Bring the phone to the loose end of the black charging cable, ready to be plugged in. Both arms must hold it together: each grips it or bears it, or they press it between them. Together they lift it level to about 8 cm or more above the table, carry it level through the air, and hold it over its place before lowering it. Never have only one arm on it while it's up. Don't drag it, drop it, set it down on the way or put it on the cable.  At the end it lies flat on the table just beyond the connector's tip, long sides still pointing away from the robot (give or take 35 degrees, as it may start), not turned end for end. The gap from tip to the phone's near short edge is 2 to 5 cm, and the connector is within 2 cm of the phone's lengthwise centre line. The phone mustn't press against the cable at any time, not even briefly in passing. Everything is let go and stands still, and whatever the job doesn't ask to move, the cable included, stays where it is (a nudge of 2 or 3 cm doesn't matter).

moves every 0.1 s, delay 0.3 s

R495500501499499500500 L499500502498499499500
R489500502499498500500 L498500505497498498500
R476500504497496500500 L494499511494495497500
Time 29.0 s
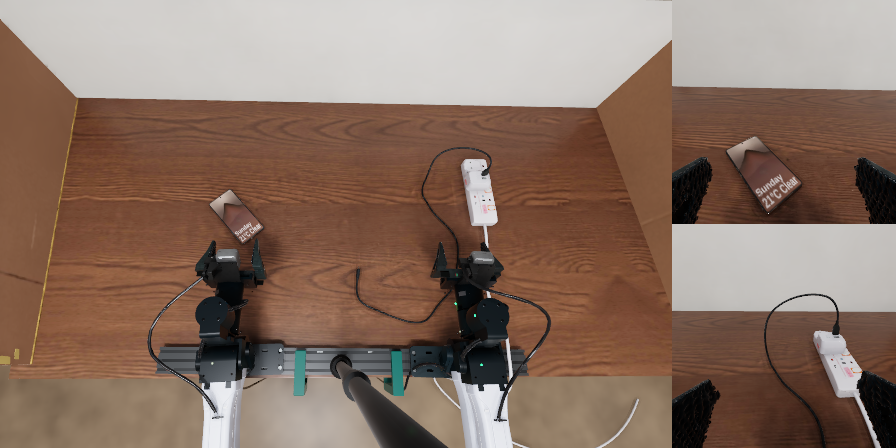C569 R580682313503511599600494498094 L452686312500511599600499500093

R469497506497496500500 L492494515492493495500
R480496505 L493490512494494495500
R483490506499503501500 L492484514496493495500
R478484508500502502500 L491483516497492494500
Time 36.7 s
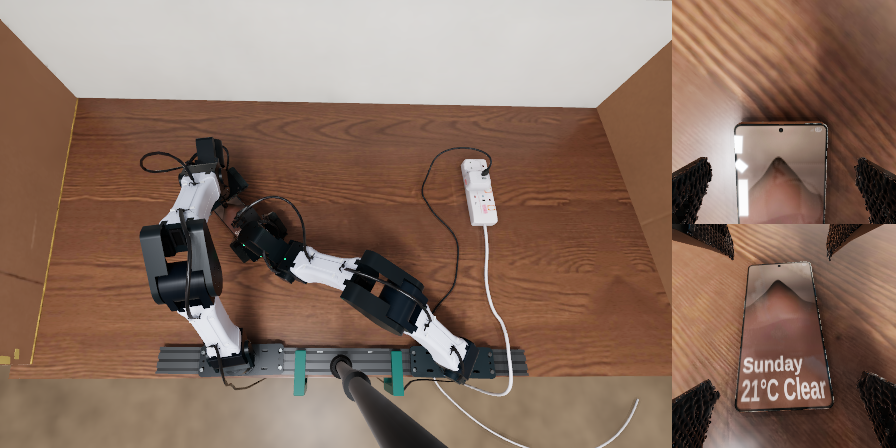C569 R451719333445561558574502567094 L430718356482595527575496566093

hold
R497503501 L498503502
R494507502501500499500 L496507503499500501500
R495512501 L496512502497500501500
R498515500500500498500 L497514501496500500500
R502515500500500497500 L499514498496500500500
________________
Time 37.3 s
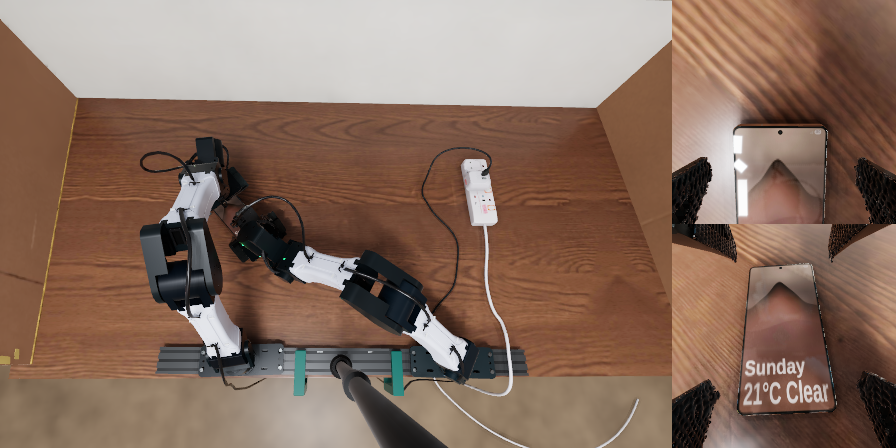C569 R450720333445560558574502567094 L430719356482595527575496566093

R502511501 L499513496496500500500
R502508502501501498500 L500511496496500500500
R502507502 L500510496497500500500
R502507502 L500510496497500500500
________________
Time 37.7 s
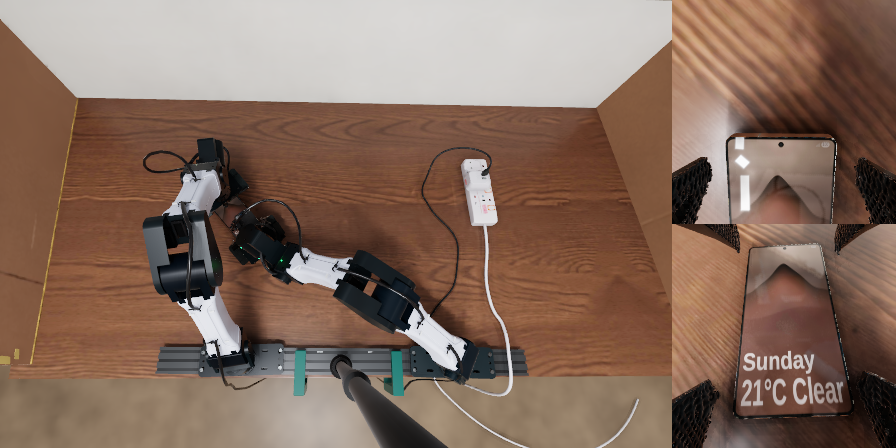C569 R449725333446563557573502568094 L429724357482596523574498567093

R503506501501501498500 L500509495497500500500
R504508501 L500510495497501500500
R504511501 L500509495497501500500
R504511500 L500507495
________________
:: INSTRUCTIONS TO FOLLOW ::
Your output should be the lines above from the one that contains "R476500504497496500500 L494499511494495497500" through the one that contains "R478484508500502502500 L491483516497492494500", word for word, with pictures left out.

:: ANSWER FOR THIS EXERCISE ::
R476500504497496500500 L494499511494495497500
Time 29.0 s
C569 R580682313503511599600494498094 L452686312500511599600499500093

R469497506497496500500 L492494515492493495500
R480496505 L493490512494494495500
R483490506499503501500 L492484514496493495500
R478484508500502502500 L491483516497492494500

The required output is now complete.